Kalevala/trad. Léouzon le Duc (1867)/44

Traduction par Louis Léouzon le Duc.
A. Lacroix, Verboeckhoven & Cie (p. 427-433).

QUARANTE-QUATRIÈME RUNO

sommaire.
Wäinämöinen éprouve le désir de jouer du kantele, mais l’instrument a été entraîné au fond de la mer. — Wäinämöinen, armé d’un énorme râteau, en sonde les profondeurs, — Le kantele ne se retrouve pas. — Wäinämöinen s’en fabrique un nouveau et en tire de magnifiques accords. — Splendide succès du runoia.

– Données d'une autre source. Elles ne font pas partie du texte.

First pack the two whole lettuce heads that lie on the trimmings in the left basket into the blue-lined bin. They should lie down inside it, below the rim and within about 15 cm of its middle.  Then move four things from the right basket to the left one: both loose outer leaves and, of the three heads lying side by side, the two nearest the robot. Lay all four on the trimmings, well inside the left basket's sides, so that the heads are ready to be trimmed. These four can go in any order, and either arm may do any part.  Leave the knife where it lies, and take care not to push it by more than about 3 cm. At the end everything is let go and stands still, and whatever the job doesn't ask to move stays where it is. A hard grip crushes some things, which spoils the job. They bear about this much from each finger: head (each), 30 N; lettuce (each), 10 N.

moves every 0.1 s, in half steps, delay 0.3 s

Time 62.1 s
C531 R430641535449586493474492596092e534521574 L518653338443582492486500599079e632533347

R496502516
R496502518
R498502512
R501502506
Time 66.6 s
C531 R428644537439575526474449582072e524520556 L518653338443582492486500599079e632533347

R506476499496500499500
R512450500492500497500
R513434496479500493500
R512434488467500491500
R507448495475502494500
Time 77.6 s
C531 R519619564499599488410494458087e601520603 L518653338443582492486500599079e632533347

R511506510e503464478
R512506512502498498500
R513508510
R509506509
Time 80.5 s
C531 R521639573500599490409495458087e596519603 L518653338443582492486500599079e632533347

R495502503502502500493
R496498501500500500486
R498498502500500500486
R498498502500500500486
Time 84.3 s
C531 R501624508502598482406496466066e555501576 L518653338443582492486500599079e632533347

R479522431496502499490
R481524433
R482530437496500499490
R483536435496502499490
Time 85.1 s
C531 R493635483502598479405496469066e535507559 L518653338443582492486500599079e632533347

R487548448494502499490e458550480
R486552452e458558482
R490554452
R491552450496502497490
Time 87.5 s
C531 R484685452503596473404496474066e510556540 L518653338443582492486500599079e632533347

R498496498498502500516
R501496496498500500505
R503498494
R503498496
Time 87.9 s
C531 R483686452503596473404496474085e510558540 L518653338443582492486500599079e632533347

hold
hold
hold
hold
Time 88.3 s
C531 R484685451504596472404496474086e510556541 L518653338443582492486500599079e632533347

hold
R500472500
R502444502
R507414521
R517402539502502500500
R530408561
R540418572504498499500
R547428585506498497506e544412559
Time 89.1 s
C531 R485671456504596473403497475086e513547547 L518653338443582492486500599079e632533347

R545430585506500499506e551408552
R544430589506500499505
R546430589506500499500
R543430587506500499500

Le vieux, l’imperturbable Wäinämöinen pensait en lui-même : « Il serait doux, maintenant, de jouer de l’instrument mélodieux, d’éveiller la joie de ses accords, sur ces nouveaux rivages, au milieu de ces beaux domaines ; mais, mon kantele a disparu, il m’a échappé pour toujours ; il s’est enfui jusque dans les demeures profondes des poissons, jusqu’aux bancs rocailleux des saumons, pour devenir la proie du souverain de la mer, pour être possédé par Wellamo ; et, sans doute, qu’Ahto ne viendra point me le rapporter.

« Ô forgeron Ilmarinen, tu forgeais jadis, tu forgeais hier, tu forges encore aujourd’hui : forge-moi donc un râteau de fer, un râteau aux dents serrées, au long manche, avec lequel je puisse râteler les eaux de la mer, entasser les vagues, amonceler les joncs, explorer tous les rivages, afin de retirer mon kantele des demeures profondes des poissons, des bancs rocailleux des saumons ! »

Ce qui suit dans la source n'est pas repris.